Pike County, KY
Marker No. 2251
Marker Text: Aviation pioneer graduated from Pikeville College Academy in 1920. Flew plane under Pikeville’s Middle Bridge on July 4, 1923. Trained as a pilot in U.S. Army, he & T. Higbee Embry founded the Embry-Riddle Flying School in Cincinnati, 1925. Incorporated four years later as part of AVCO, which later became American Airlines. Over
Founded the Embry-Riddle School of Aviation in Miami, Fla. During WWII, trained pilots for U.S. and Britain. Later became Embry-Riddle Aeronautical Univ. Inducted into the Ky. Aviation Hall of Fame and Fla. Aviation Historical Society. Received British Empire award and honorary degrees from Pikeville College & E-R Aeronautical Univ.
Location: On Main Street near intersection with Division Streets, Pikeville, KY. Presented by the Pikeville-Pike Co. Tourism Comm. And erected by the Kentucky Historical Society – Kentucky Department of Highways in 2007.
Eighty-eight years ago this July 4th, John Paul Riddle flew a plane under the Pikeville's Middle Bridge in Pikeville, Kentucky. I don't know what bridge in Pikeville that might be. I have only been in Pikeville twice and never had the time to figure out where the bridge mentioned was.

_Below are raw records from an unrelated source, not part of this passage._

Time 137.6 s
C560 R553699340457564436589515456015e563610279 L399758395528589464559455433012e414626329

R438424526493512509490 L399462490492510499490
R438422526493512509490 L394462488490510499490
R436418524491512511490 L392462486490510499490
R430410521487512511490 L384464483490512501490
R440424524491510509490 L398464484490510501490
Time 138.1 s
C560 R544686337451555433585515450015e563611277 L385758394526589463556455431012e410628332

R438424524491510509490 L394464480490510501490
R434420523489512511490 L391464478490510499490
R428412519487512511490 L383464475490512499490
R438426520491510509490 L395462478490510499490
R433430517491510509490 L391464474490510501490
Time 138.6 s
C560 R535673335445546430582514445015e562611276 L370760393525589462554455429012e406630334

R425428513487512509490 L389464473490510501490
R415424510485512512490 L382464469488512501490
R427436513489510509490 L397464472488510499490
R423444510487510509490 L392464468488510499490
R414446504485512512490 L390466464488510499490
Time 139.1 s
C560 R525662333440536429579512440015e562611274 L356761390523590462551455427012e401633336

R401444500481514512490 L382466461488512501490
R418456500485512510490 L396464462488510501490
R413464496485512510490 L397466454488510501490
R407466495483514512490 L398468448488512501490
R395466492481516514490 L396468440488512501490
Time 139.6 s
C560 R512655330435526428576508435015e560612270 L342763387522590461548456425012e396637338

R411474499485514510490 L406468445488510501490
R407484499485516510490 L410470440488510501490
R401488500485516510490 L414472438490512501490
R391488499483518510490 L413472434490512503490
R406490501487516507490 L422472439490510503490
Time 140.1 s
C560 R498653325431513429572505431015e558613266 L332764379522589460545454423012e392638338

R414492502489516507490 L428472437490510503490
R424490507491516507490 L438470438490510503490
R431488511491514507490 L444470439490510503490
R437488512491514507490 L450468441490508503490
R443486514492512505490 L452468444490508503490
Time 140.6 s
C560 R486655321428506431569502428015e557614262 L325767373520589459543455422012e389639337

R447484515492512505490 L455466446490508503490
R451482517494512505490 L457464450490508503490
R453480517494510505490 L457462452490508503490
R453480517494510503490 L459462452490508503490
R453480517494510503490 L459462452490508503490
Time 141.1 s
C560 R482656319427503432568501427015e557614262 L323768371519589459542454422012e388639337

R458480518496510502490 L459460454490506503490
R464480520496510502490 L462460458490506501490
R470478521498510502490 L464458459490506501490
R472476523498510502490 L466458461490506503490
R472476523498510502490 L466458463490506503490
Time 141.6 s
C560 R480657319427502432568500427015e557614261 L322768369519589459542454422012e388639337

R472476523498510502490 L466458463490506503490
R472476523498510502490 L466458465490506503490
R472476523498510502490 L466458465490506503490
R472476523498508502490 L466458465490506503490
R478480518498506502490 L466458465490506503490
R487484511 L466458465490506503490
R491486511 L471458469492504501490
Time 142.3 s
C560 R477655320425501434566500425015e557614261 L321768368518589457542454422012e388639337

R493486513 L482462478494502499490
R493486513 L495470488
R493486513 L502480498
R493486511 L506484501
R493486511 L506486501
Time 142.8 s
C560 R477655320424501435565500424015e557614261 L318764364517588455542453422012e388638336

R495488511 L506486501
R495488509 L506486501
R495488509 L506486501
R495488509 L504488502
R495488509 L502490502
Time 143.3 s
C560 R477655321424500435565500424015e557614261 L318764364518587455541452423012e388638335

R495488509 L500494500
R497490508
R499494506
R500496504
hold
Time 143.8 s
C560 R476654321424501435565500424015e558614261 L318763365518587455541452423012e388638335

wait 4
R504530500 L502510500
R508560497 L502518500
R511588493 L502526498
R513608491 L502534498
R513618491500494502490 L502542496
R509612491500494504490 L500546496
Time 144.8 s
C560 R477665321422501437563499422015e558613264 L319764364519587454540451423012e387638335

John Paul Riddle was born in 1901 in Pikeville, Kentucky, Riddle had from an early age wanted to fly. He graduated from Pikeville College Academy in 1020. He secured an appointment to the United States Naval Academy at Annapolis, but stayed there only one year. He was disappointed that the navy only wanted to train balloonists. So Riddle became a cadet in the U.S. Army Air Service in 1921. After his discharge from full-time service, Riddle became a barnstormer and used Grisard Field in Ohio (now called the Blue Ash Airport) as a barnstorming headquarters. Of all the places that Riddle had barnstormed, he like Ohio because of its beauty with the “big open fields” and “so many places to land”, a pilot could generally put his plane down on any farm without anyone noticing.
John Paul Riddle, trained as a pilot in the Army, began his career in aviation education in 1926 at Lunken Airport (formerly Grisard Field) in Cincinnati, when he and T. Higbee Embry, a stockyard owner, founded the Embry-Riddle Flying School.
The school's first students were pilots for the nation's first package express business. In 1927 the school won one of the first Federal air mail contracts. The company was incorporated two years later as part of the Aviation Corporation of Delaware, later known as AVCO. That company, in turn, gave birth to American Airways, known today as American Airlines.
The partnership with Mr. Embry dissolved, but Mr. Riddle kept the school going and in 1934 the re-formed Embry-Riddle school opened a charter seaplane service in Miami and a new flight school at Miami Municipal Airport.
During World War II, Embry-Riddle operated three schools in Florida and one in Tennessee, training thousands of pilots from the United States and Britain. The school was moved to Daytona Beach in 1965 and renamed Embry-Riddle Aeronautical University in 1970. It now has campuses in Daytona Beach and Prescott, Ariz.
In 1943 Mr. Riddle opened a technical school of aviation for the Brazilian Air Ministry in Sao Paulo. In 1946 he began training civilians at the Riddle Inter-American Institute. That year, Riddle Airlines, an air cargo carrier, began operation in Miami.
Embry-Riddle Aeronautical University is the only accredited, aviation-oriented university in the world. Utilizing a fleet of over 90 aircraft, the university serves culturally diverse students primarily motivated toward careers in aviation and aerospace. The university offers bachelor's and master's degrees at the residential campuses and through Embry-Riddle Worldwide. Associate's degrees and non-degree programs are also offered by Embry-Riddle Worldwide.
John went globe-trotting with Howard Hughes and dined with the Prince of Wales. John Paul Riddle retired in the early 1960's. John Paul Riddle died after a brief illness at Cedars Medical Center in Coral Gables, Fla. at the age of 87.
Thank you for writing this post. I love learning about my grandfather. My mother and I visited the marker last year; it means the world to us.
ReplyDeleteI wasn't born until 1952, but growing up in Pikeville, I remember people talking about him flying under the middle bridge.
ReplyDeleteI'm sorry I missed seeing those last time I was in Pikeville...it's been a few years. My grandfather and John Paul were 1st cousins, so I guess that makes Walker and me cousins by some degree.